Citation: https://doi.org/10.5194/bg-2023-171-RC2 - AC2: 'Reply on RC2', Tianfei Xue, 08 Feb 2024
Status: closed
-
RC1: 'Comment on bg-2023-171', Anonymous Referee #1, 19 Oct 2023
Review of Xue et al, “Southern Ocean phytoplankton under climate change: shifting balance of bottom up control”
Summary:
In this manuscript, the authors use a multi-model ensemble (MME) to understand how phytoplankton biomass and production is changing with climate change in the Southern Ocean. They use multi-model means and an emergent constraint approach to show that phytoplankton could become more concentrated in a shallower mixed layer, improving light conditions for photosynthesis but also making them more accessible to zooplankton grazing. Therefore, top down controls from grazing compensates for improved light conditions, resulting in little change to phytoplankton biomass as a result of climate change. They use emergent relationships between observed seasonal cycles of chlorophyll and mixed layer depth to constrain the projections.
Overall comments:
I found this manuscript interesting and generally well written. The methods are quite clear and the figures are of good quality. I appreciate their emergent constraint approach. I think this paper should be published eventually because the approach is novel and their hypothesis about phytoplankton change in the Southern Ocean is intriguing. However, there are three main points that I would like to see addressed before publication.

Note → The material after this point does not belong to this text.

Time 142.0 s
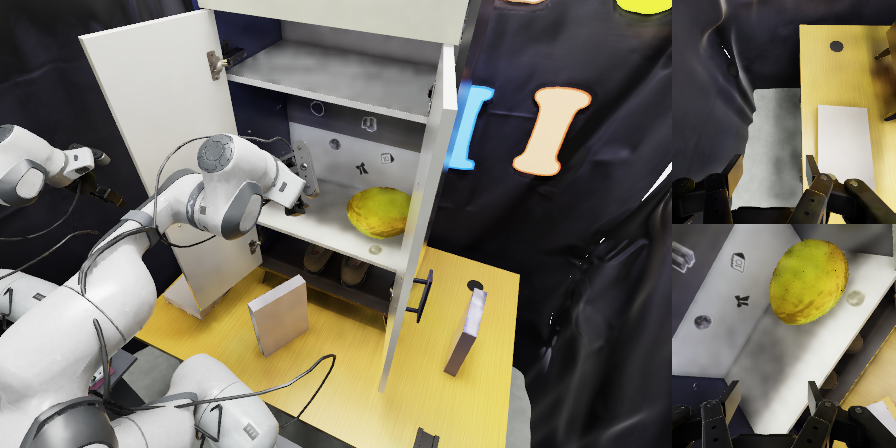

- I think the authors need to tone down their definitive language; as it is written now it comes off as hubris. The authors should use more speculative or conditional language to convey the points they are making. Attributing such specific mechanisms of change in phytoplankton using such a diverse set of models is problematic because the models could potentially have different processes that are controlling productivity/biomass in the Southern Ocean. Multi-model ensembles are useful in that they average out biases in individual models, but such specific attribution of mechanisms can really only be done with certainty by looking at the equations of individual models. Otherwise, it is just speculation about what’s going to happen. The story that the authors describe is compelling but it does not necessarily mean that this is what’s happening in every model. For example, the subantarctic region of the SO could become cloudier with climate change (see Fig 1f in Leung et al 2005), leading to an increase in Chl/C ratios of phytoplankton that could lead to increasing surface chlorophyll trend shown in Fig 6. I’m not suggesting that the authors are incorrect with their hypothesis, but they need to be more modest about how they attribute the drivers of change.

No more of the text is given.